Cohomology of Oriented Tree Diagram Lie Algebras

TL;DR

This paper studies the cohomology of generalized oriented tree diagram Lie algebras using Hodge Laplacian, proving conjectures and deriving generating functions for Betti numbers, extending classical Lie algebra results.

Contribution

It generalizes the cohomological analysis of tree diagram Lie algebras, proves the total rank and b2 conjectures, and derives generating functions and identities extending Bott's classical results.

Findings

Proved the total rank conjecture for these Lie algebras.

Established the b2-conjecture for the class of algebras.

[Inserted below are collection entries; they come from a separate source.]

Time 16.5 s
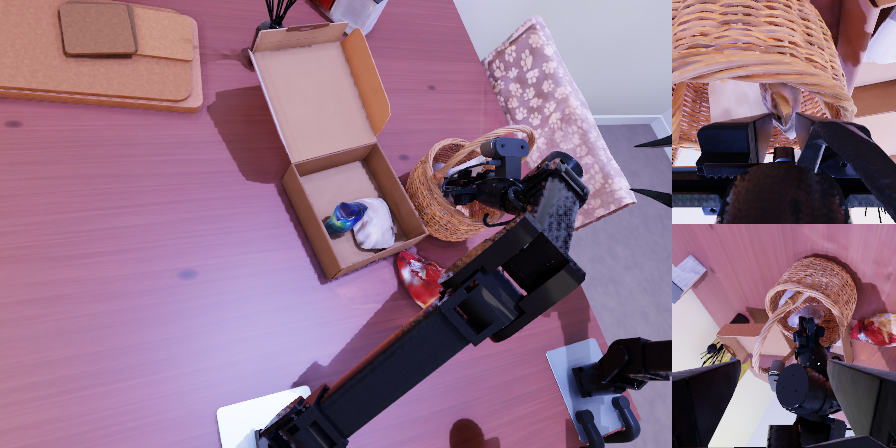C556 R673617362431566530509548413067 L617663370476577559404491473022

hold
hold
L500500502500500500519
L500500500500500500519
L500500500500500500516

Derived generating functions for Betti numbers using Young tableaux.

Abstract

Xu introduced a family of root-tree-diagram nilpotent Lie algebras of differential operators, in connection with evolution partial differential equations. We generalized his notion to more general oriented tree diagrams. These algebras are natural analogues of the maximal nilpotent Lie subalgebras of finite-dimensional simple Lie algebras. In this paper, we use Hodge Laplacian to study the cohomology of these Lie algebras. The "total rank conjecture" and "$b_2$-conjecture" for the algebras are proved. Moreover, we find the generating functions of the Betti numbers by means of Young tableaux for the Lie algebras associated with certain tree diagrams of single branch point. By these functions and Euler-Poincare principle, we obtain analogues of the denominator identity for finite-dimensional simple Lie algebras. The result is a natural generalization of the Bott's classical result in the case of special linear Lie algebras.